Broadstairs, Kent - part 2
Photographs of an attractive seaside resort
(Photos ©urban75, 29/30th November 2009)
The grand Albion Hotel overlooking the sea. Dickens stayed here regularly.
Dickens House museum. Originally a small Tudor building, the house was extended in Victorian times and an attractive decorative wrought iron balcony added.
The previous owner was Miss Mary Pearson Strong, who formed the basis for theBetsey Trotwood character in Dickens' David Copperfield.
I don't think the beach inspector was around today.
The outdoors swimming pool at Broadstairs.

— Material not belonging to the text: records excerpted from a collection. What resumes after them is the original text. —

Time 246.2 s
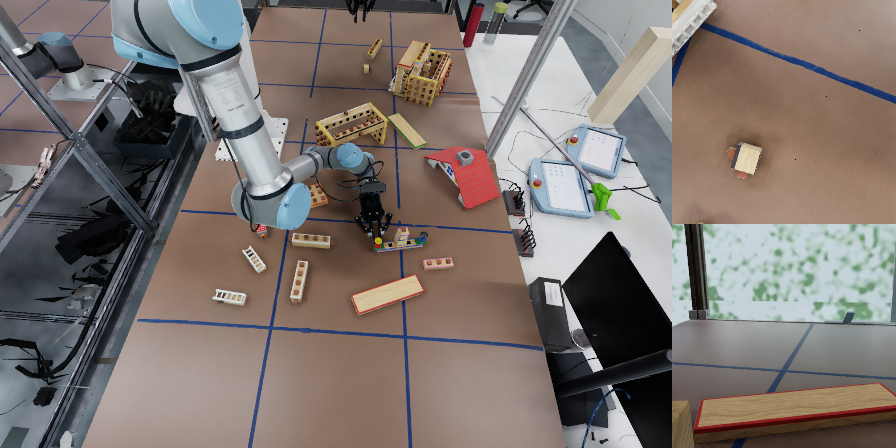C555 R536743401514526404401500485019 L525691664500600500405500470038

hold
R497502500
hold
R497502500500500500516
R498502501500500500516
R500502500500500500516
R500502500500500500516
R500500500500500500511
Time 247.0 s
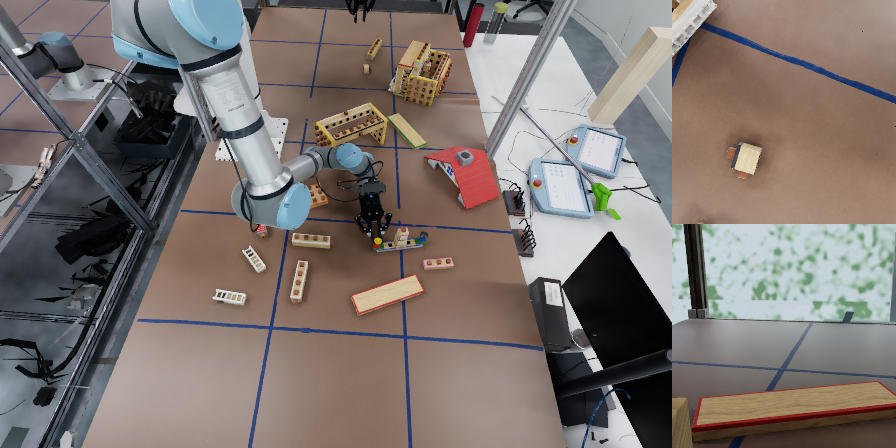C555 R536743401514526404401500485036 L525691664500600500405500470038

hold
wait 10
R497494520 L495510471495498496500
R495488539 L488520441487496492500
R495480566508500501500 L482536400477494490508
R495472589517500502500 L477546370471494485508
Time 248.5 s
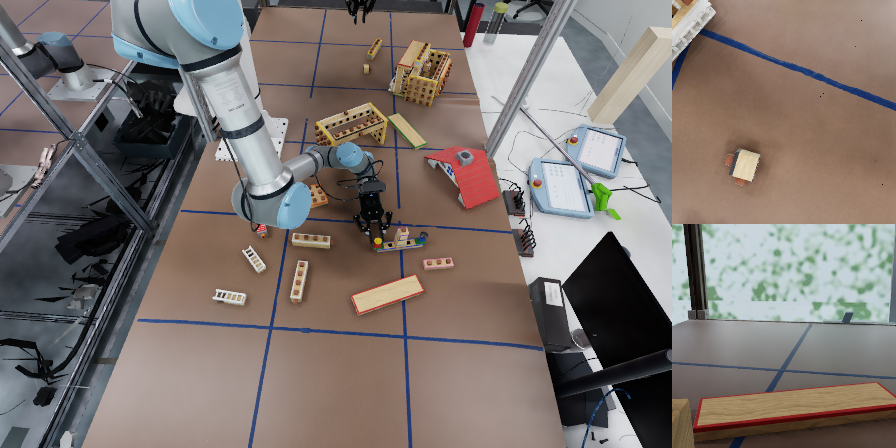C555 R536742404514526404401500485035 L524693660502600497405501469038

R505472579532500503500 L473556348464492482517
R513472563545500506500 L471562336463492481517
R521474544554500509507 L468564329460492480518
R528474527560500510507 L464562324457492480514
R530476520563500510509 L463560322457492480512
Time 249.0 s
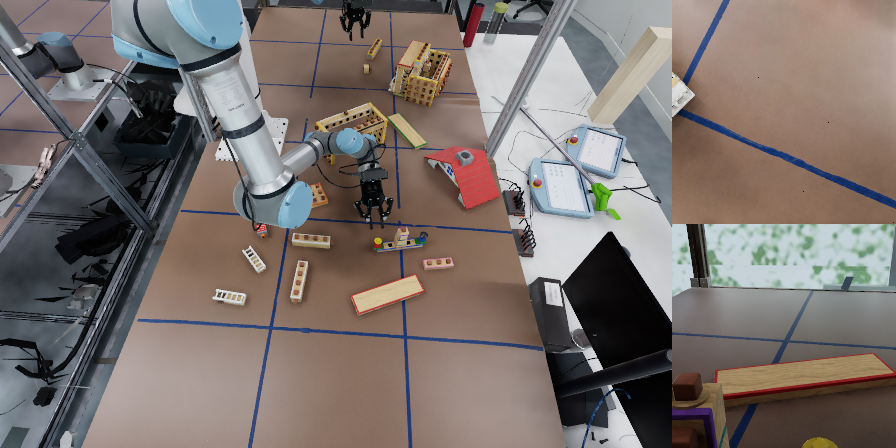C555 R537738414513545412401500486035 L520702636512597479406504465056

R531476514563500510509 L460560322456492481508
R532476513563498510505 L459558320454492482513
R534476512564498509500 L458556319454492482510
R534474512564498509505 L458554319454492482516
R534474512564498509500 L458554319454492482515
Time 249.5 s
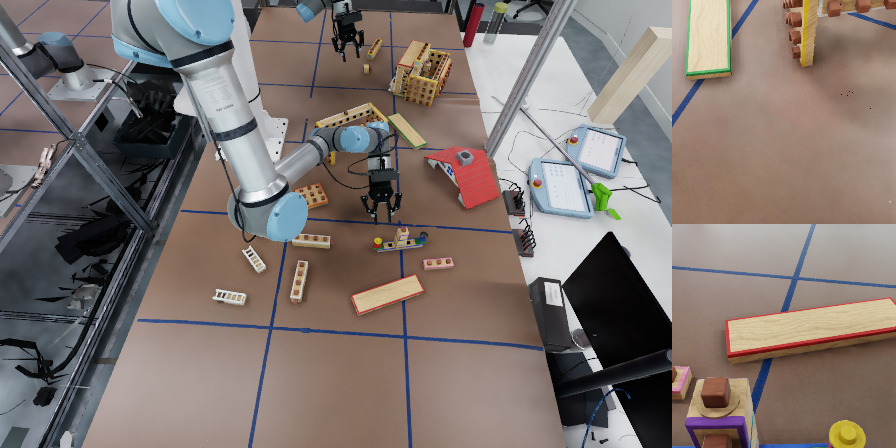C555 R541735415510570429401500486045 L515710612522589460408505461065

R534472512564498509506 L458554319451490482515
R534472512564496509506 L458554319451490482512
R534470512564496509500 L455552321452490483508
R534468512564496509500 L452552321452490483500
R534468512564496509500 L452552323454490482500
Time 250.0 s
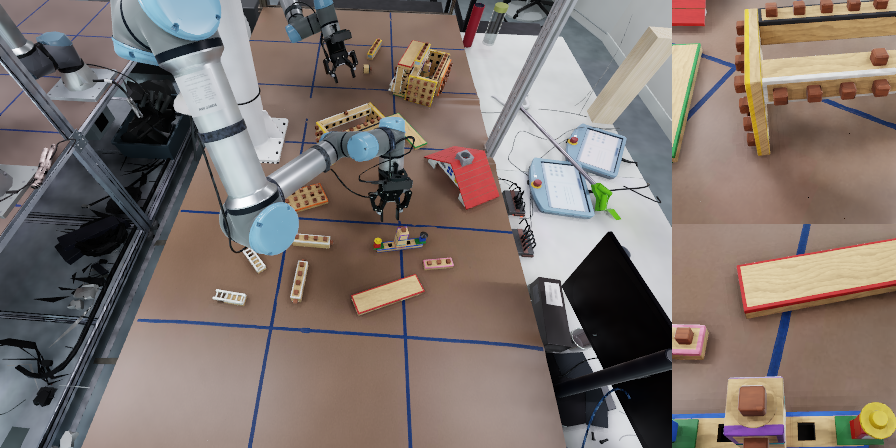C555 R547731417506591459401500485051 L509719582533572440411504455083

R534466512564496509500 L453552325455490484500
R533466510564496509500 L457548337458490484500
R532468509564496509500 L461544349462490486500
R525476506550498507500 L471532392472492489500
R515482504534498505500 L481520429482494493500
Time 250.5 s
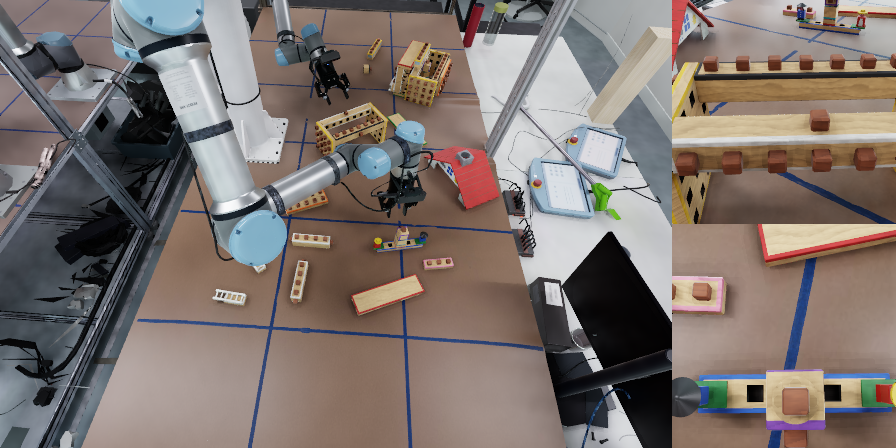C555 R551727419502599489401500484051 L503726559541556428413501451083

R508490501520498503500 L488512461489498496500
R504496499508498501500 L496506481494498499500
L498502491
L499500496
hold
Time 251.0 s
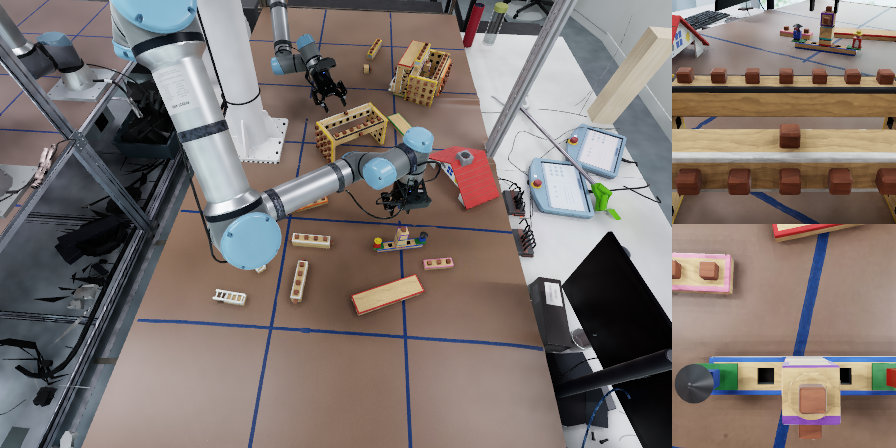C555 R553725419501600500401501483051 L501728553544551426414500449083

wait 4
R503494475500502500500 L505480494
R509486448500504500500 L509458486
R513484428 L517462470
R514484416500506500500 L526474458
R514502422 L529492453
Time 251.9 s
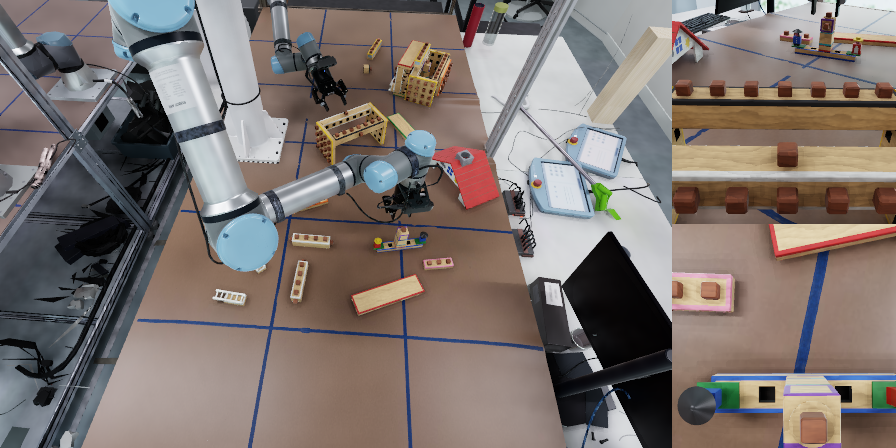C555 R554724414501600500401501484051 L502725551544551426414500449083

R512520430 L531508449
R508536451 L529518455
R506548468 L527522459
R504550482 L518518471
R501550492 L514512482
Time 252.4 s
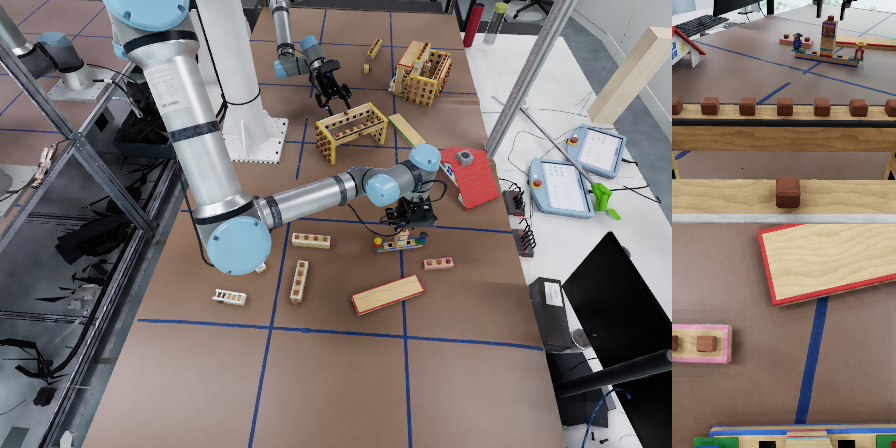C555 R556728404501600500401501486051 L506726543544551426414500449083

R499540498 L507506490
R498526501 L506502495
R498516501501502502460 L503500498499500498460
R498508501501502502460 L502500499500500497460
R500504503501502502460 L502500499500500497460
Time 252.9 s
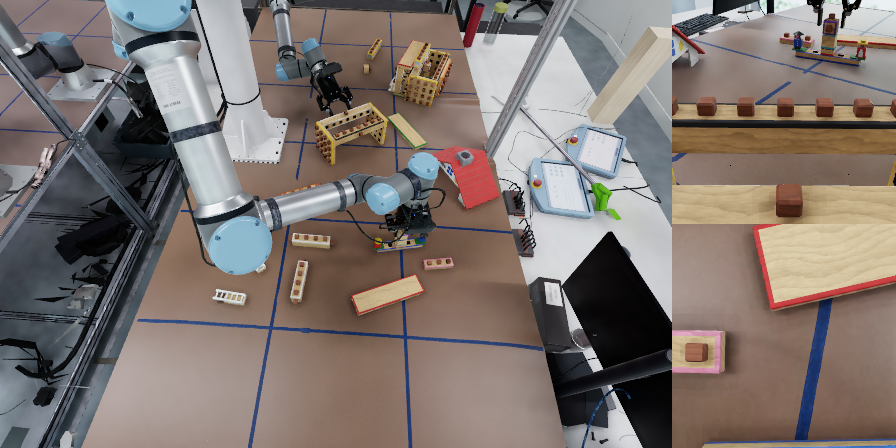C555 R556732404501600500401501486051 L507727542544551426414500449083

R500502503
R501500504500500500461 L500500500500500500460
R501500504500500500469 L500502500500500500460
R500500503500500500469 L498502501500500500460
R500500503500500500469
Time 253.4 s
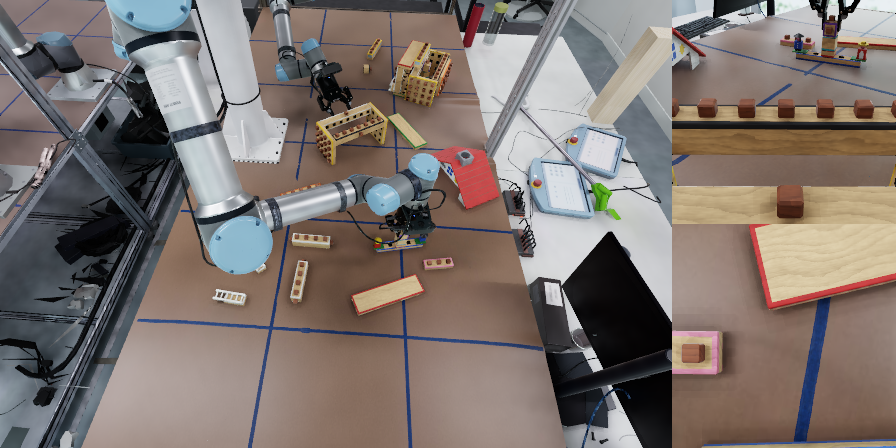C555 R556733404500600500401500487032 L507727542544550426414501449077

I was rather taken by this so took a few photos.
The Tartar Frigate pub, one of the only 18th century flint restaurants in Kent. The pub gets its name from the locally built naval ship, the HMS Tartar.
Built during the reign of Henry VIII, the Portcullis Arch leading to the harbour is known as York Gate.
View looking back into town.
The Barnaby Rudge bar which is big on sports TV and live music, with the Neptune's Hall boozer in the distance.
Opposite the Barnaby is the Dolphin Inn which is the town's numero uno hotspot for drinking and dancing. The girl to the left was great at dancing and texting as the same time.
Things were more sedate inside the traditional Neptune's Hall, a brightly lit bastion of beardy blokes, real ale and Morris Dancers.
'Fortune Telling' machine which raises funds for the 'Blind of Kent.'
Oh yes indeedy!
The Palace Cinema situated in York Gate Hall, a 1011 building formerly used as a museum of armour. It was used as a puppet theatre until being converted into a 16mm cartoon cinema in 1965, with 35mm equipment installed later.
It may look small, but the cinema holds a total of 111 seats, and is open every day of the year except Christmas Day.